Joining Bethea in the backcourt will be 6-3 senior Trent Middleton, who began his career at now defunct Bishop McDevitt. He averaged 11.9 points per game last season, including a 22-point performance against Class 6A champion Reading and a 31-point outburst against Maritime Academy Charter. Diggs said that Middleton “knows how to put the ball in the bucket and how to play. In my opinion, he’s one of the more under-recruited players in the area so he’s playing with a chip on his shoulder.”

The Mighty Elephants have a flurry of guards that they will interchange throughout the season. Chauncey Pressley, a 6-1 junior combo guard, scored 9 ppg, and Diggs is expecting him to take a major step forward. Aasim Burton, a 6-2 sophomore, played in nine games as a freshman and “he’s one of those guys we’re going to look to on offense, whether it be as a starter or coming off the bench. He’ll have a big role on our team this year,” Diggs noted. Nayeem Johnson, a 6-2 junior, Isaiah Griffin, a 6-4 junior, and Jeff King, a 5-11 junior, should all see increases in minutes and production.


Khalif Crawley (above) is one of the best forwards in the city regardless of league. (Photo: Josh Verlin/CoBL)

Down low, MCS boasts one of the most imposing frontcourts in the Public League. Khalif Crawley returns after averaging 9.2 points, 8.4 rebounds and 2 blocks per game as a junior. The 6-8 forward holds offers from Howard, UMBC, Stony Brook, St. Peter’s, Radford, North Carolina A&T, NJIT and Mount St. Mary’s.

“He’s come along a lot as a player and person,” Diggs said. “He played on the Nike EYBL circuit with Team Durant so he got very good experience this past summer. We’re hoping he can build off that and see how far he can take it.”

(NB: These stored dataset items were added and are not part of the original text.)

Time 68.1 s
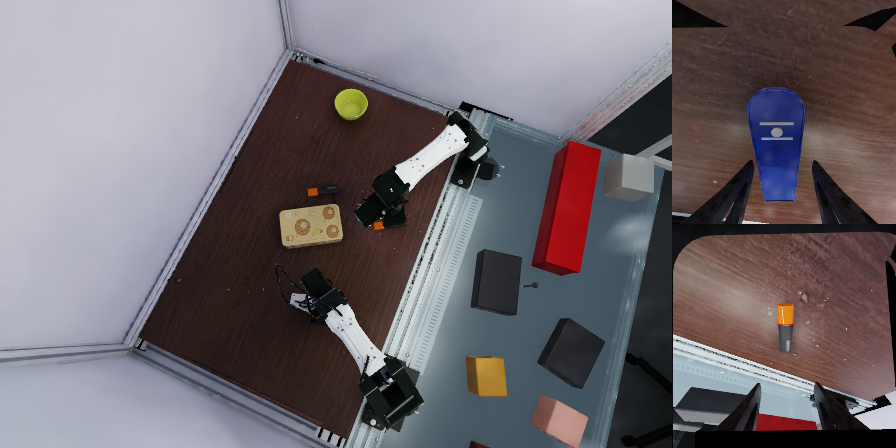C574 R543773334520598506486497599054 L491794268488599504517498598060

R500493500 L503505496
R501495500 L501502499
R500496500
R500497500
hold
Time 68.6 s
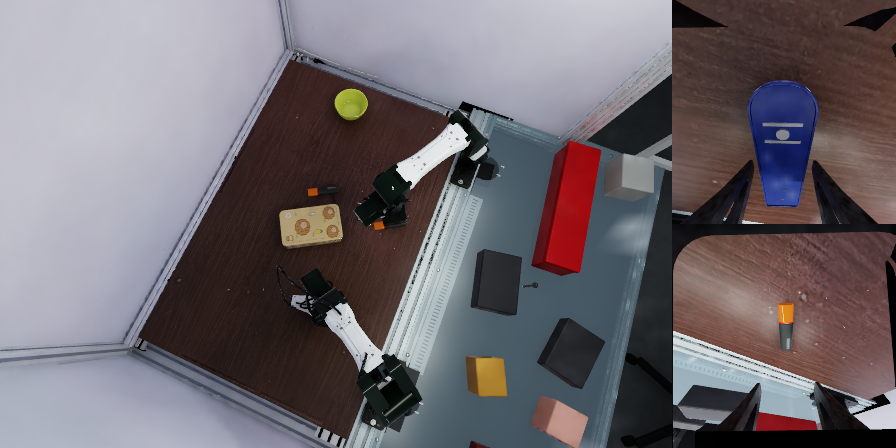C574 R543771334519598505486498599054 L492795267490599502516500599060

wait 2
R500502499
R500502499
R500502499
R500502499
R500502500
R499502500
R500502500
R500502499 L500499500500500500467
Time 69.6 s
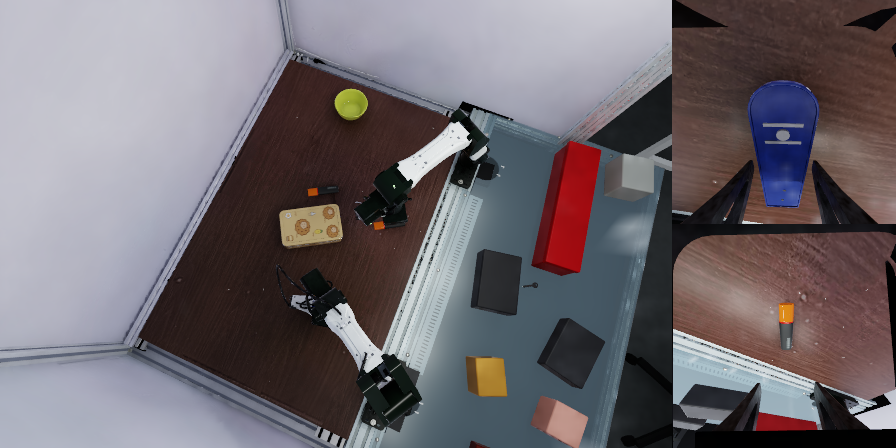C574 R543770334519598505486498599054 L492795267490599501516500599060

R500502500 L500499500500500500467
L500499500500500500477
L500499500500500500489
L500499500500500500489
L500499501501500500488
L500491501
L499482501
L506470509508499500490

Alongside Crawley will be 7-foot senior Darryon Prescott, who recently committed to play at Florida International. His size is what caught scouts’ attention, but his ability to run the floor and move at his height is what makes him an intriguing prospect. “He’s a late bloomer, but to have a guy at 7-foot that can move, there aren’t that many players that move like that,” Diggs says. Hadir Boswell, a 6-4 senior forward who transferred in from Bonner-Prendergast, will also see time in the frontcourt.

Diggs has loaded the schedule with premiere events, such as Quincy Shootout (Ill.), where MCS will take on St. Louis University High School (Mo.) and Pebblebrook High (Ga.), the Burger King Classic in Erie (Pa.), the Word of God Invitational (N.C.) and the Battle of the Bay in Atlantic City (N.J.). They will also have a difficult road through the Public League A Division with Imhotep Charter, Martin Luther King, Constitution, Abraham Lincoln, Sankofa Freedom and Simon Gratz on the schedule.

Bethea is excited for what this year’s group can accomplish, as long as they work as a cohesive unit.

“When we play together, we’re really good,” Bethea said. “We need to stop doing so much one-on-one. We all know we have to play through each other, make an extra pass and do the little things to make us better.”

Still, he did not sugarcoat what the Mighty Elephants are focused on.

“We’re only focused on Imhotep,” Bethea said. “We’re not going to sleep on anyone, but we know we should be meeting them in the Pub championship.”